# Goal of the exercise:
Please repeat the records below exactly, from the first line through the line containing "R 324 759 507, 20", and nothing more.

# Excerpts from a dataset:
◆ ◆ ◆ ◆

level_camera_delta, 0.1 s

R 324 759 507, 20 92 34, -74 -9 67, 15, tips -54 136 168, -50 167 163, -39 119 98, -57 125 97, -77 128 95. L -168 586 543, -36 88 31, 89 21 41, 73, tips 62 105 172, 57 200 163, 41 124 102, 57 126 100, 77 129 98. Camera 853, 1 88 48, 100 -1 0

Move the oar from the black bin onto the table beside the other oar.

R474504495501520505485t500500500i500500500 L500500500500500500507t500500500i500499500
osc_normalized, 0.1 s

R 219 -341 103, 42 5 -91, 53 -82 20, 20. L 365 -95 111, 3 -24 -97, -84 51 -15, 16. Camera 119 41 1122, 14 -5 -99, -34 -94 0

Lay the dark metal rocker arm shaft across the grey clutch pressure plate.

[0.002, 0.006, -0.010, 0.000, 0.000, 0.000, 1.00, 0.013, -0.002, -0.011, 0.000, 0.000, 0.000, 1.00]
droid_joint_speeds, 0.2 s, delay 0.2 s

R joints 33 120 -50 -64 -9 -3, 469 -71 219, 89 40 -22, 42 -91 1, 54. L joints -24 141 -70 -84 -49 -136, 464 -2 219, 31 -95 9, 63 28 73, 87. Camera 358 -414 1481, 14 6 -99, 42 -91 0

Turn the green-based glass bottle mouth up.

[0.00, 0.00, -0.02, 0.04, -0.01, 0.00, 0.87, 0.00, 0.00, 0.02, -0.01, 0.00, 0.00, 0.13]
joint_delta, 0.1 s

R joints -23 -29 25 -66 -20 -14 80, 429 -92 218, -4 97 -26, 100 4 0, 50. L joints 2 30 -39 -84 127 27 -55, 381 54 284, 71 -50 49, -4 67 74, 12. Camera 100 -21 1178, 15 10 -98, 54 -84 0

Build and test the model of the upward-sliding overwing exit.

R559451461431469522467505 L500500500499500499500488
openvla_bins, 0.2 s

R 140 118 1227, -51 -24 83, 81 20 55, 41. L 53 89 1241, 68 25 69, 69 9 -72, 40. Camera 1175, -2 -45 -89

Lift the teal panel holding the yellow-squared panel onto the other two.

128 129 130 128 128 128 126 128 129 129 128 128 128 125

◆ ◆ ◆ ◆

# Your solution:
level_camera_delta, 0.1 s

R 324 759 507, 20 92 34, -74 -9 67, 15, tips -54 136 168, -50 167 163, -39 119 98, -57 125 97, -77 128 95. L -168 586 543, -36 88 31, 89 21 41, 73, tips 62 105 172, 57 200 163, 41 124 102, 57 126 100, 77 129 98. Camera 853, 1 88 48, 100 -1 0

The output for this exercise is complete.